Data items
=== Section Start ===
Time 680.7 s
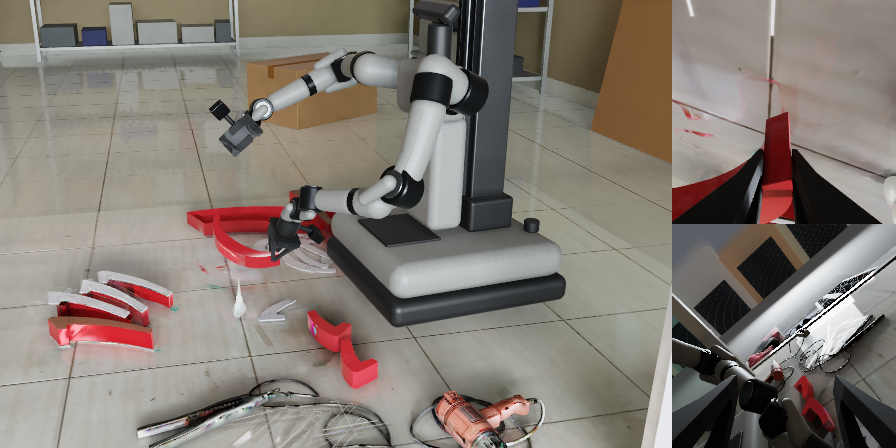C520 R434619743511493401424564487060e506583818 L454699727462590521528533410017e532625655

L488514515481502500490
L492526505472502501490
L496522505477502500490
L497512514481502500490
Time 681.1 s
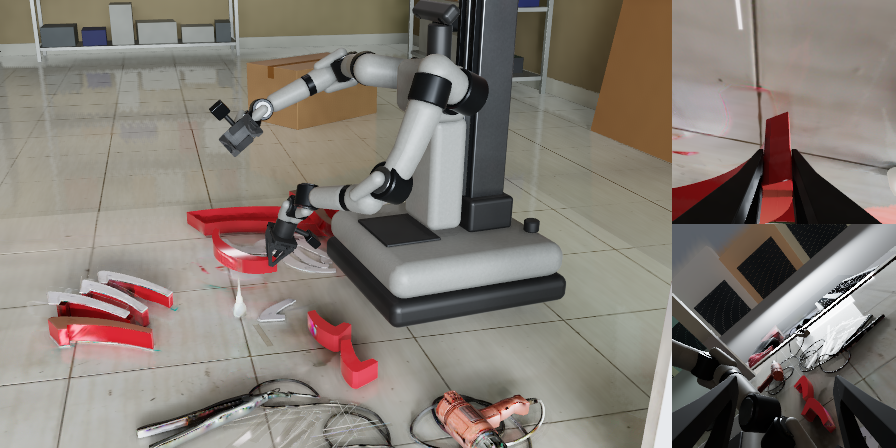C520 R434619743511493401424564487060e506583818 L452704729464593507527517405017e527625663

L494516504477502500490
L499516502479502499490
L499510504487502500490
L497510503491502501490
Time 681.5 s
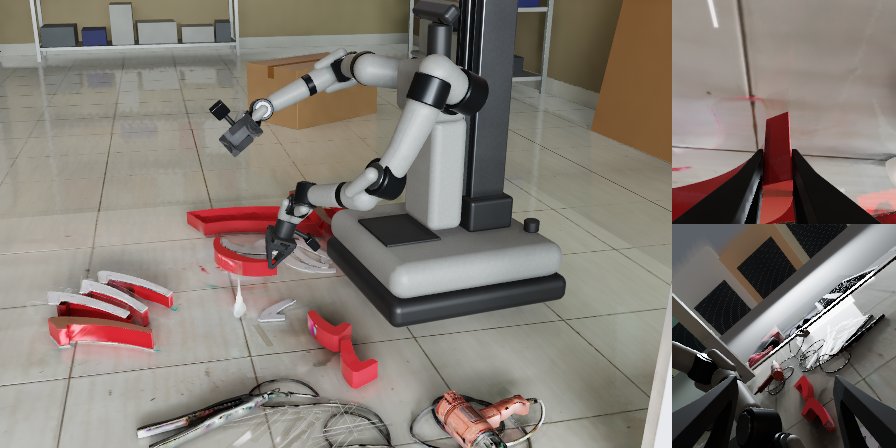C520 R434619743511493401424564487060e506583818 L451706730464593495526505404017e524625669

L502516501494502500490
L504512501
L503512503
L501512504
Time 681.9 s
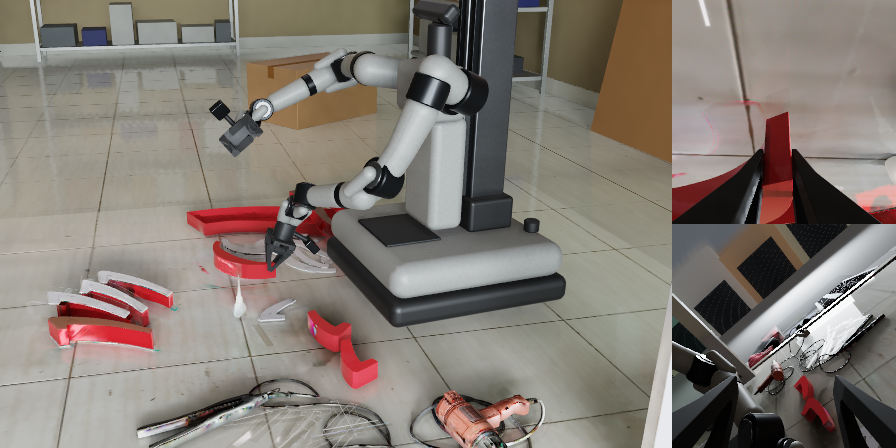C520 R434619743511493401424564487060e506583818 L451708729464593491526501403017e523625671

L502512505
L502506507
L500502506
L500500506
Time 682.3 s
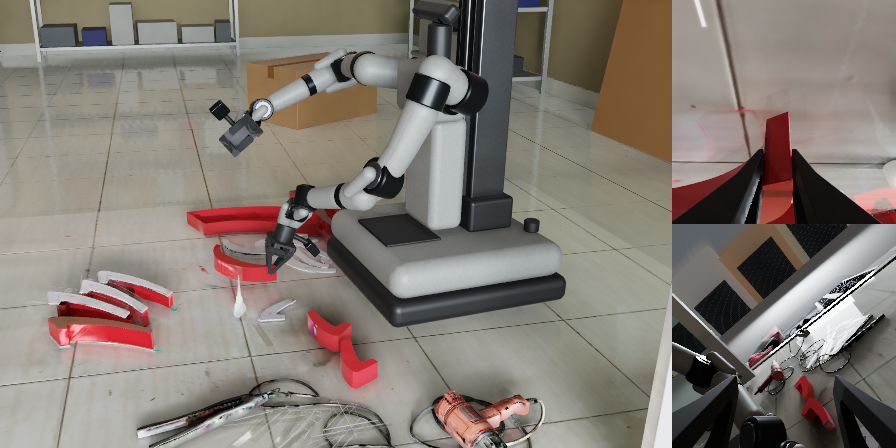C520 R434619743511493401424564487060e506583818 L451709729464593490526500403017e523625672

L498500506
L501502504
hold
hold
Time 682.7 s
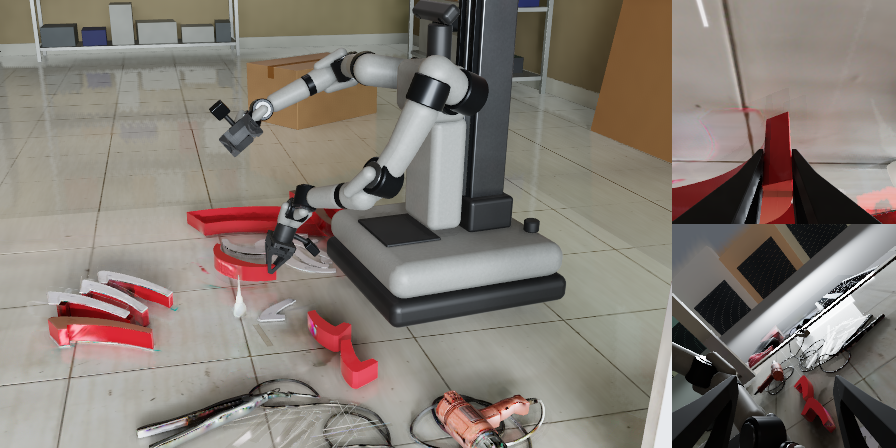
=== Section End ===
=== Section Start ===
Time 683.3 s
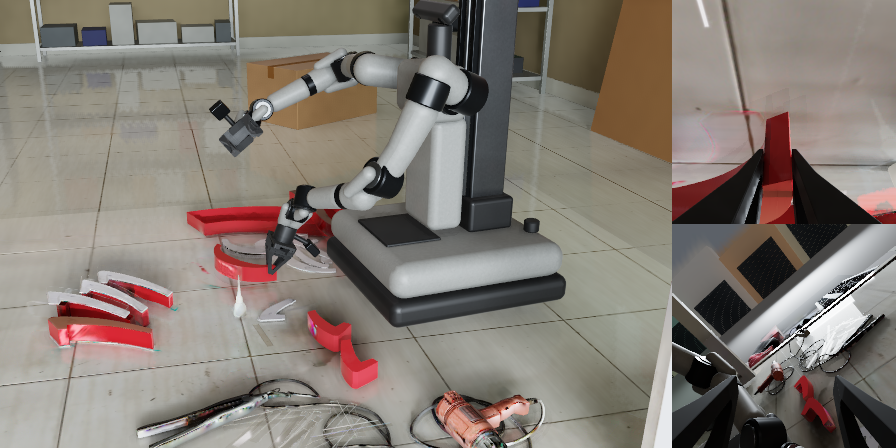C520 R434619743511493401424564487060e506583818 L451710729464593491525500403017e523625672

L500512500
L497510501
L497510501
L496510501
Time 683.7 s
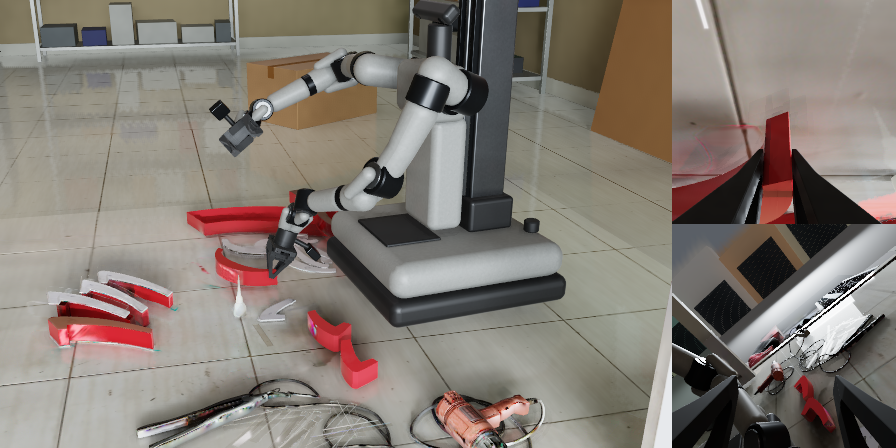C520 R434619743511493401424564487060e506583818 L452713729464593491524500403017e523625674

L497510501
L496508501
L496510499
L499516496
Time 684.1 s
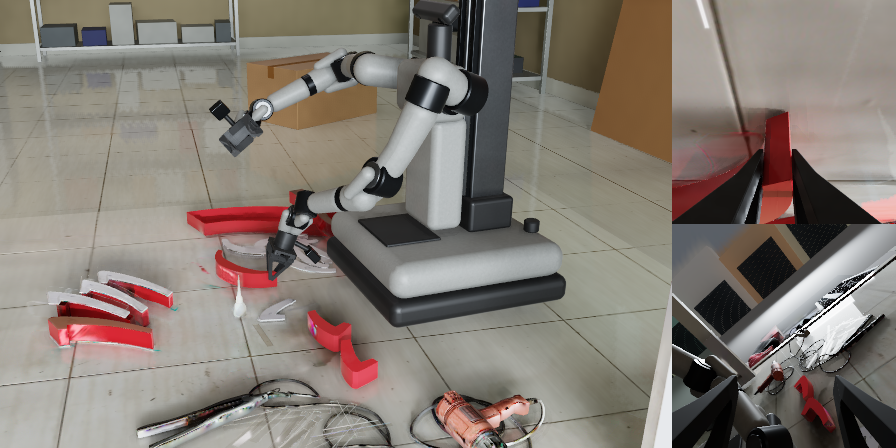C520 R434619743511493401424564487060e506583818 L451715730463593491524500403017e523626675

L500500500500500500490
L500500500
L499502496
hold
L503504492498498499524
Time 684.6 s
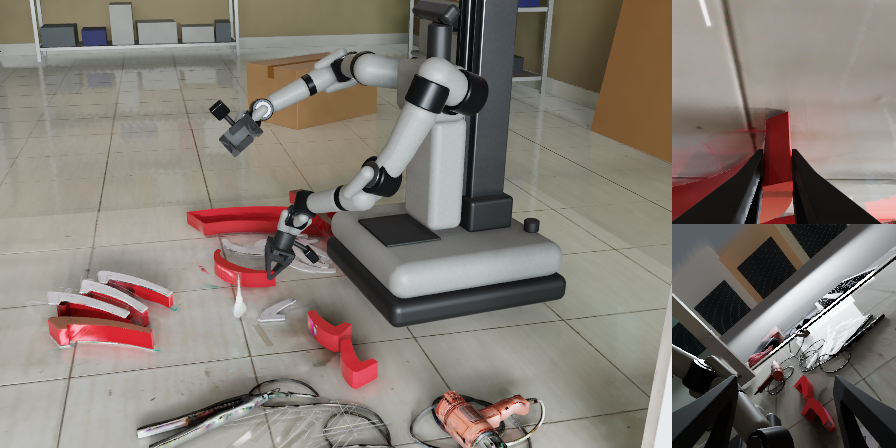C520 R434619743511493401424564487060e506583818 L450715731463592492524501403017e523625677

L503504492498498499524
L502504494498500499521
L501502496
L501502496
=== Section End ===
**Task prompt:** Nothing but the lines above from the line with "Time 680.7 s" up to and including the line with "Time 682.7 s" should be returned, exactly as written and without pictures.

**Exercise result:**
Time 680.7 s
C520 R434619743511493401424564487060e506583818 L454699727462590521528533410017e532625655

L488514515481502500490
L492526505472502501490
L496522505477502500490
L497512514481502500490
Time 681.1 s
C520 R434619743511493401424564487060e506583818 L452704729464593507527517405017e527625663

L494516504477502500490
L499516502479502499490
L499510504487502500490
L497510503491502501490
Time 681.5 s
C520 R434619743511493401424564487060e506583818 L451706730464593495526505404017e524625669

L502516501494502500490
L504512501
L503512503
L501512504
Time 681.9 s
C520 R434619743511493401424564487060e506583818 L451708729464593491526501403017e523625671

L502512505
L502506507
L500502506
L500500506
Time 682.3 s
C520 R434619743511493401424564487060e506583818 L451709729464593490526500403017e523625672

L498500506
L501502504
hold
hold
Time 682.7 s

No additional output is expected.